Excerpt
From January 2003 to December 2005, 58 earlobe keloids in 41 patients were treated with simple excision and postoperative radiation (4-MeV electron beam; 10 Gy/2 fractions/2 days) in our facility. As 7 out of 41 patients expressed a strong preference for repiercing, we tried intraoperative repiercing for these patients.
During the operation, the keloid was extirpated, together with a minimal margin of normal skin. The excision was made from the anterior to the posterior earlobe, and the keloid was hollowed out. In some cases, a wedge incision was made on the earlobe, and the shape was trimmed. After hemostasis and suture with 6-0 nylon, the outer tube of an elaster needle was inserted into the wound. Then, the thread was put through the tube and tied. Five Gy of electron-beam irradiation was delivered on the day after the operation and continued for a total of 2 days. At 7 days after the operation, sutures were removed, but the tube was kept in place for 3 weeks. Then, the tube was removed and repiercing was attempted.
We suggested that they should put off piercing and do taping fixation during sleep. Moreover, to avoid friction, we advised that patients should not sleep with the affected side of their head face down on the pillow. After 18 months' follow-up, there was no recurrence in 7 patients with repierced ears (Fig. 1). The total recurrence rate of operated earlobes was 3.5% (2 of 58 earlobes).
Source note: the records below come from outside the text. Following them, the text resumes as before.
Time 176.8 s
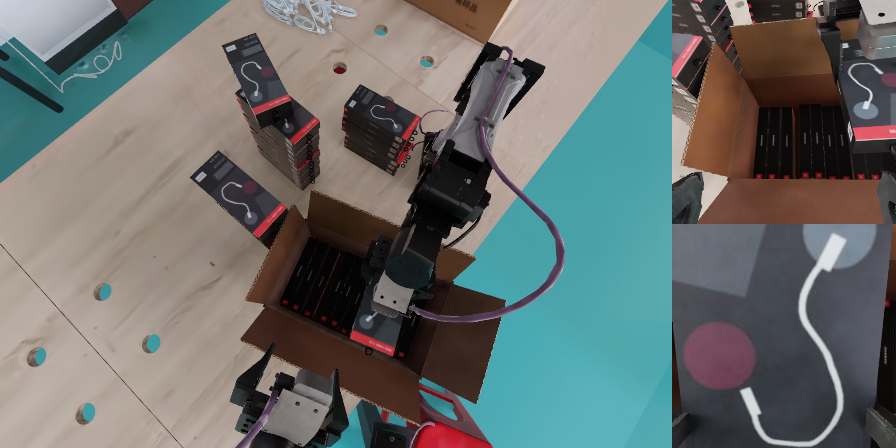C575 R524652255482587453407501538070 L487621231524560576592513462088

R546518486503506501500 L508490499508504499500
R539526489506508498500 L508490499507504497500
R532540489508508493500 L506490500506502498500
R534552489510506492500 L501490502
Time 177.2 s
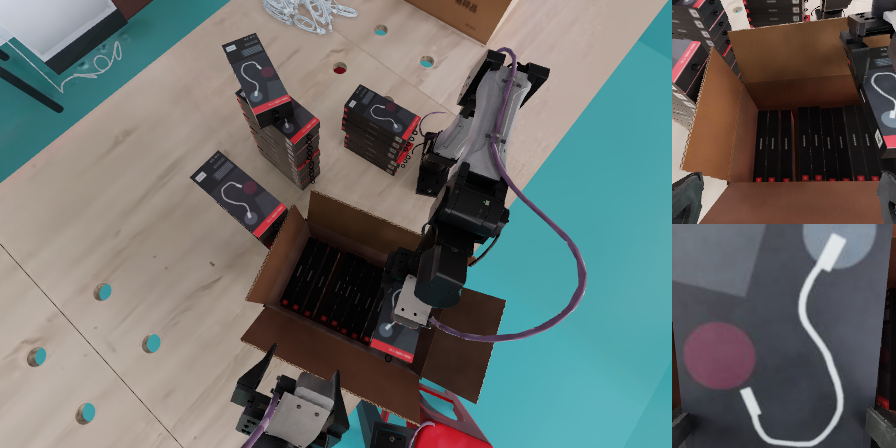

The 2 patients with recurrence were immediately treated with steroid injections, which improved the prognosis.
Previous articles have clearly shown that there are no objections about the effectiveness of keloid excision and postoperative radiation.1–3 An important concern about using radiation therapy to treat keloids is the risk of inducing malignant tumors. Of course, it is important to continue to investigate the potential association between radiation and malignancy, especially in young patients who must be monitored over long time periods. Besides surgery and postoperative radiation, the most important thing is patient self-management. Taping fixation and certain pressure devices are useful in preventing earlobe keloid.4,5
In our hospital, we make efforts to accommodate the esthetical and spiritual aspirations of our patients. Thus, we not only implement effective measures to prevent recurrence but also engage in earlobe repiercing on the patient's request. During the operation, an elaster tube for the intravenous drip is available in the operating room at all times, which makes repiercing very convenient. Eighteen months' follow-up may be considered to be quite short, but our trial with no recurrences after 18 months shows that the treatment has considerable potential. We propose that repiercing is possible if the patient is good at self-management.